Here, though, par contre I have failed to get this language experience. There was an obvious outlet: however, being nervous, I have so far failed to pursue it. That outlet is frisbee. I allowed the excuse in my head that I was just getting started and the embarrassment of not being allowed to join this club would hit me too hard, since I wasn't used to Paris yet. Well, guess what? I'm still not comfortable here. No, not "not completely," just not comfortable period. Oops. I even bought cleats more than a week ago and still haven't done anything with them. Yes, there are clubs at the two public Parisian universities I go to, but I'm either not interested in any of them or I have no clue what they stand for (ASSIDU? JAPAD?). The answer is frisbee, and I'm finally hopefully going to gather my balls and go.

I have not exactly gotten into Parisian culture. 50% of the time people figure out my accent and start speaking to me in English, which in turn is a consequence of me not speaking French enough daily. This is obviously discouraging and a pain in the ass. Meanwhile, Paris is a city of tourists, period, and a small one at that. I'm trying to find some small, more charming niches where I can go every now and then and just enjoy myself. The Louvre isn't one of them, sorry. I'm not that big of a fan of looking at art. I don't get anything out of it because I'm not an artist. Most of what I get out of music is from being a musician. I listen to songs and hear how I would play them on the piano (which I generally do when I go home).

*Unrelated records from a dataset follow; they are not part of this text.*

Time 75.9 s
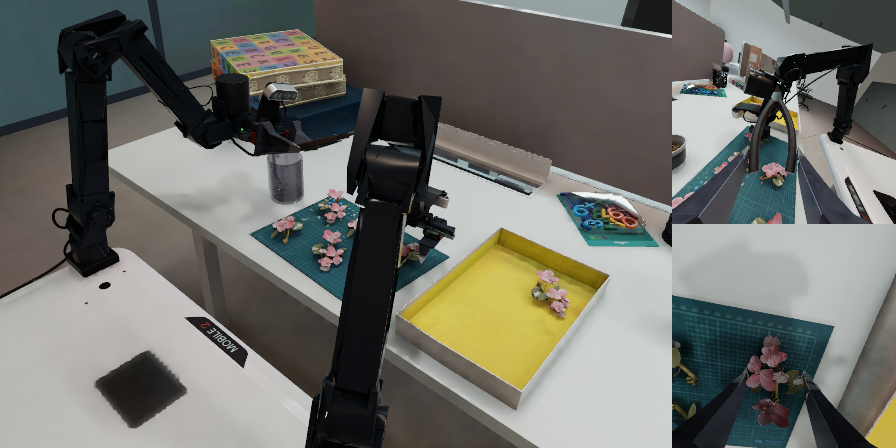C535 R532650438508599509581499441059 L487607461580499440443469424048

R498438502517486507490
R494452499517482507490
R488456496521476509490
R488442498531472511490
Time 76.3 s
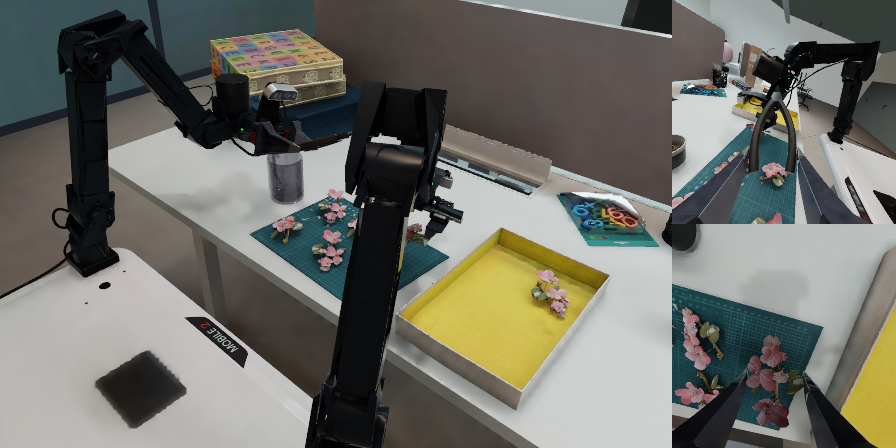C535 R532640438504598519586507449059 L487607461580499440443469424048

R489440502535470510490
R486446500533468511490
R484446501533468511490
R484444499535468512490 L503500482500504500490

I imagine how I would dance to them if I weren't in the middle of a train. Hell, I picture how I would throw DDR steps on them (THROW SOME D'S ON THAT). I think about how I would sing them, or I sing them. For art, I have no clue how the creative process works.

Most of the music I listen to is stuff from back home. This is no different from when I was in Japan, but a couple nights ago I had a solitary Japanese music listening party. That was fun. Paris dance radio is good, though, and I should listen to it. There's a radio right next to me, too (although the quality is shoddy...).

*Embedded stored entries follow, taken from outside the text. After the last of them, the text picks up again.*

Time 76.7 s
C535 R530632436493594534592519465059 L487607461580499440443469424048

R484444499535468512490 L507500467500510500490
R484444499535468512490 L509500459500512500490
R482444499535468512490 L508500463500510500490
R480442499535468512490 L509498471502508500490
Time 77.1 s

As for niches, well, there's the Filipino stores on Rue Mesnil, station Victor Hugo, where I went for the second time today. I can't name any more. I've been a lousy explorer and this room sucks and yet I feel like I've spent too much time in it. The only reason it sucks is that the lighting is shit. The main light is weak, and the lamps I have aren't that great. The worst part, though, is that the sun does not shine for me: when I wake up, there is barely any sunlight shining through my window, because my window opens out onto... well, a very, very small courtyard if you can call it that surrounded by buildings that go as high as they're allowed to by the Paris bureaucrat zombies. Which means NO SUNLIGHT, even at the peak of the day. Fucking awful.

Well, it's only awful because I haven't gotten over it and out into the world of sun that exists here, somewhere. I'd say Bois de Boulogne, but that's basically a forest...

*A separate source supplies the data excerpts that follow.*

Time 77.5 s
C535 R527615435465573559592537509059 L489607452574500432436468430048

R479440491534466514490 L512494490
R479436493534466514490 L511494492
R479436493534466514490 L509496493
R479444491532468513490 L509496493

You know what's funny? The temperature dropped here. Huh? It was a steady 10 degrees Celsius or higher all throughout February during the day, and when I went out today it was only 5. It's already temperate in Osaka, 11 degree high during a rainstorm. I thought it was going to snow there for a while. I forgot...

Well, I've got my first test coming up and it's going to be an interesting one. A test of supposedly three proofs for my Discrete Probabilities class at Dauphine. On Monday at 8 fucking 30 in the morning. That's all right, though. I can handle it.

Two days ago, though, as my host mother was questioning what was wrong, when I was supposed to go to the Louvre at 9 AM in the morning, I almost threw up when I was talking to her. Oops, don't go running and do tons of sit-ups and push-ups if you're just recovering from a cold and going to sleep one hour. The order in that sentence should be rearranged but you get what I'm saying.

And I'm dépensé. Spent and, to make a pun, out of thought.

No, I'm not thoughtless right now. There are many things on my mind. Just...

水曜日, 3月 04, 2009

Losing it

Just a short update to denote that I am kind of off the deep end.

I slept about an hour and then got up to go eat breakfast and proceed to the Louvre. It is 10:25. I am not at the Louvre.

Guess I'm not the fighting kind... wouldn't mind it if you were by my side.